Although known for their networking prowess, Layerscape processors are gaining
traction in artificial-intelligence applications. These applications include
security and surveillance, home and building automation, factory safety and
machine inspection. The reason is that Layerscape’s connectivity and
general-purpose processing enable these processors to address applications
where wired and wireless communications is a key requirement, and powerful
multicore CPUs can tackle multiple computationally intensive tasks.
For those surprised that the networking-centric Layerscape family is
considered for AI designs, I’ve got news. Layerscape executes AI
algorithms quite well, and it’s a good fit for a lot of designs. On the
hardware side, Layerscape combines either the efficient Cortex-A53 or the
powerful Cortex-A72 CPUs from Arm with sizeable caches and DRAM bandwidth.
Figure 1 shows how key functions in a design using Layerscape for AI-based
image processing can map to a Layerscape LS1043A or LS1046A processor. Cameras
and radar sensors connect via USB or Ethernet. Ethernet can also connect to a
WAN uplink and to the LAN (also available via PCIe-connected Wi-Fi) if this
system is an edge gateway. The four CPUs handle application logic, networking
functions, capture of camera and radar data and AI-based classification of
this data.
Figure 1: Mapping AI-Enabled Application to Layerscape
The software side is at least as important. Frameworks—software
libraries for AI-related numerical computation—o ptimized for mobile
and embedded devices instead of servers are coming to market, enabling
performance increases. These include open source frameworks, such as
Google’s TensorFlow Lite and Tencent’s NCNN, and commercial
engines like DeepView from Au-Zone. By optimizing models through judicious
pruning (eliminating less-useful neural-network parameters) and quantization
(for example, mapping floating-point value to eight-bit integers), these frameworks
reduce memory and computation required to crunch models. In the case of video
analysis, faster performance can be seen in 5-10x gains in frames per second.
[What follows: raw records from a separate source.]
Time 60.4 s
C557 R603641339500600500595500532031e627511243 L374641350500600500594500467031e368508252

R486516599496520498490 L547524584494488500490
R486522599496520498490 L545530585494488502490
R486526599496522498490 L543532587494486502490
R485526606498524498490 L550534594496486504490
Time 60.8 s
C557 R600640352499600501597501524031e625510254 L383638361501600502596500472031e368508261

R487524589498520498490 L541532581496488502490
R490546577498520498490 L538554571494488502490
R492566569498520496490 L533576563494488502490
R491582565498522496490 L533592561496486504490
Another software approach is to bypass implementing models with generic
frameworks and taking a bespoke approach to developing models optimized for a
specific hardware target. Optimizations beyond pruning and quantization (for example,
relying on the similarity among adjacent frames in a video stream to quickly
find previously detected objects) can extract further performance. Companies
like Pilot.AI and Invision.AI have ported their object-detection models to
Layerscape, achieving movie-quality frame rates.
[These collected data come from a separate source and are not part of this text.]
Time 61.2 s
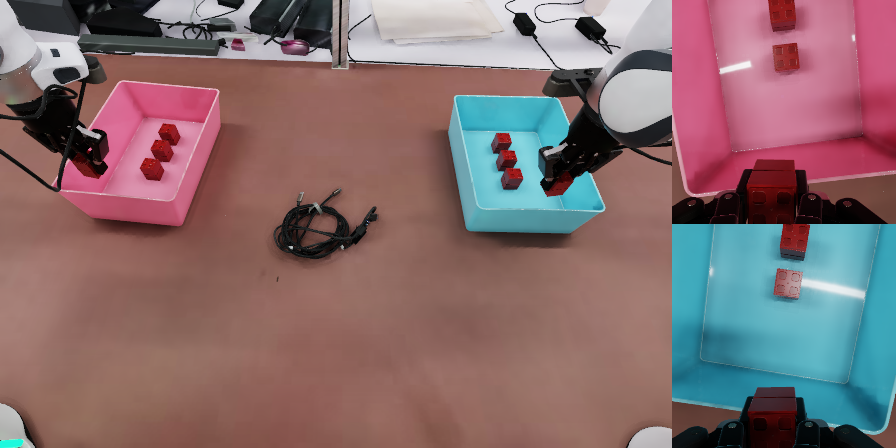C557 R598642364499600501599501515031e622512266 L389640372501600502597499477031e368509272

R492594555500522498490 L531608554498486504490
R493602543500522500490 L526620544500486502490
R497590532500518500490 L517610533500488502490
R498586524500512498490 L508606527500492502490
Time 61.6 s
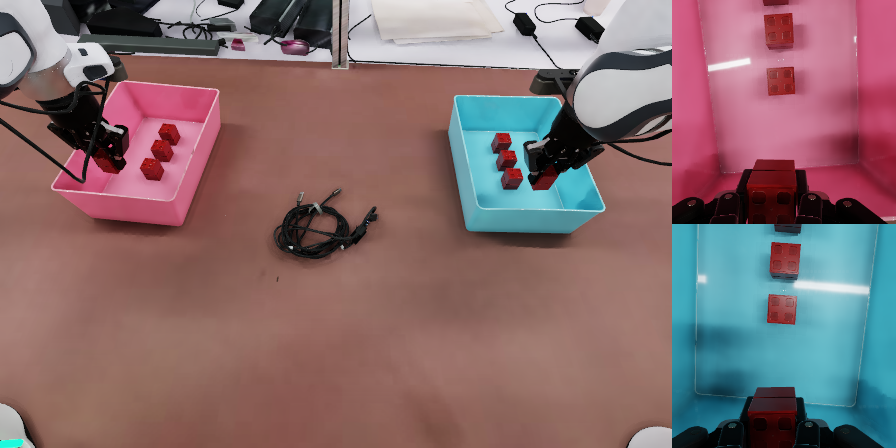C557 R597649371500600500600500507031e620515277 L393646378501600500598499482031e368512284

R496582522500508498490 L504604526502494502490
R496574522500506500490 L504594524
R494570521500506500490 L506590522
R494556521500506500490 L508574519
Invision.AI, Au-Zone and a stealth startup with AI software optimized for
edge computing and IoT endpoints recently presented their software at a
webinar hosted by NXP. These companies made interesting points about the cost, risk and time to
market advantages of performing AI on Layerscape. Companies already fielding
Layerscape-based designs can add AI capability without redesigning their
hardware, provided the design has CPU headroom. We’ve seen this with
companies looking to add video surveillance to their enterprise access points
or home automation to their residential gateways.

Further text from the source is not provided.